Hong Kong-based CDH Investments has closed its latest private equity fund oversubscribed on $2.55 billion – less than a year after its launch, CDH has confirmed.
The firm revealed to Private Equity International that the final fund documents were signed late on Friday.
The vehicle, CDH's fifth of its kind, was originally targeting $2 billion to invest in Greater China, with a $2.5 billion hard cap.
While CDH declined to comment on specifics, a source close to the matter told PEI that the firm went back to LPs to allow a further $50 million into the fund to accommodate the high demand from investors.
Ultimately, the fund closed with around 60 LPs altogether, though some had to be cut out at the last minute. The vehicle would have reached $3 billion had all investor commitments been accepted, the source said.
The new vehicle launched and made a first close on about $800 million in February 2013, quickly raising more than $200 million in commitments shortly after, PEI reported earlier.
“I think it has been a challenging fundraise throughout. [But] the way CDH invests, as an opportunistic investor, people like that and historically the firm has made more money in tougher times than good times and people recognise that,” PEI’s source explained.
LPs in the fund include pension funds, endowments and sovereign wealth funds, evenly split between the US, Asia and Europe and the Middle East. Most of the LPs from CDH's previous $1.5 billion fund re-upped, though the increased size of the new fund allowed the firm to accommodate new investors.
Asia Alternatives, LGT Capital Partners and long-standing supporter of CDH, the Government of Singapore Investment Corporation, are confirmed investors in the vehicle.
Foreign investors feel increasingly at ease investing into China via country managers, rather than just global or pan-regional funds, PEI's source added.
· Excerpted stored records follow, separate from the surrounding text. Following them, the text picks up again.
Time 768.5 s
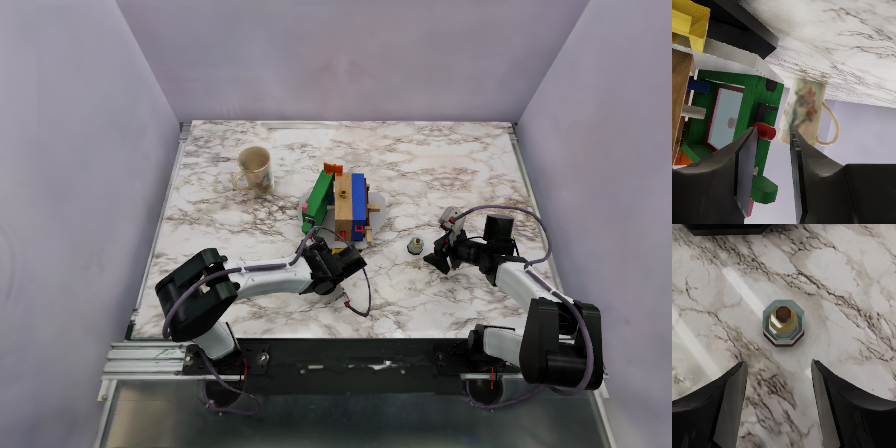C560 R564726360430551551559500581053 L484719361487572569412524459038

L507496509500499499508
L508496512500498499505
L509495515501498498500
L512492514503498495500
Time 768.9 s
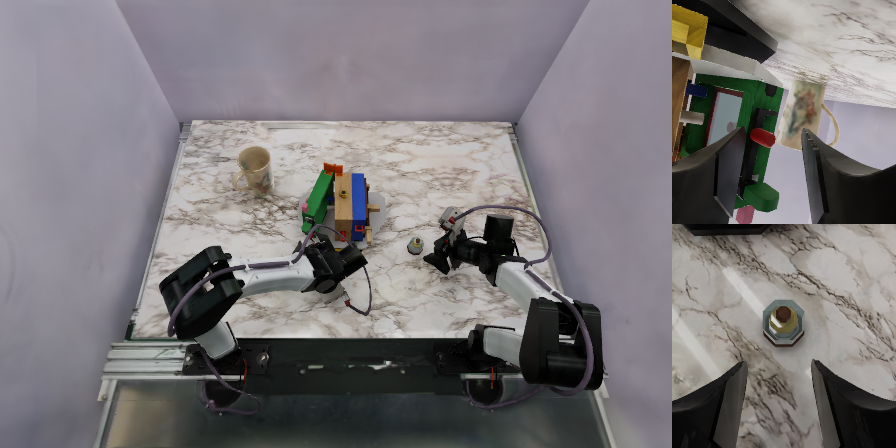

“LPs are now getting comfortable investing directly with [China funds] and there are a handful of institutional GPs like CDH who people are comfortable with. It is also from a portfolio construction perspective: [LPs] want to have a direct allocation to China so they know they are getting exposure to China,” which is not the case with a pan-regional fund.
He added that investors stressed that the fund remain focused on China, despite CDH having a 10 percent tranche in the vehicle that allows for opportunistic investment in other Asian countries as long as the deal has a China angle.
CDH has returned over $1 billion to investors over the past 12 months, PEI’s source said, no doubt motivating investors to commit to its latest offering.
It is also planning an IPO in Hong Kong for portfolio company Shuanghui International, the Chinese pork producer that last year acquired US pork maker Smithfield Foods in a high-profile $4.7 billion deal.
The firm declined to comment on the anticipated exit, but media has widely reported that Shuanghui will likely list in Hong Kong in a deal that could be worth up to $6 billion – one of Hong Kong’s largest IPOs in recent times.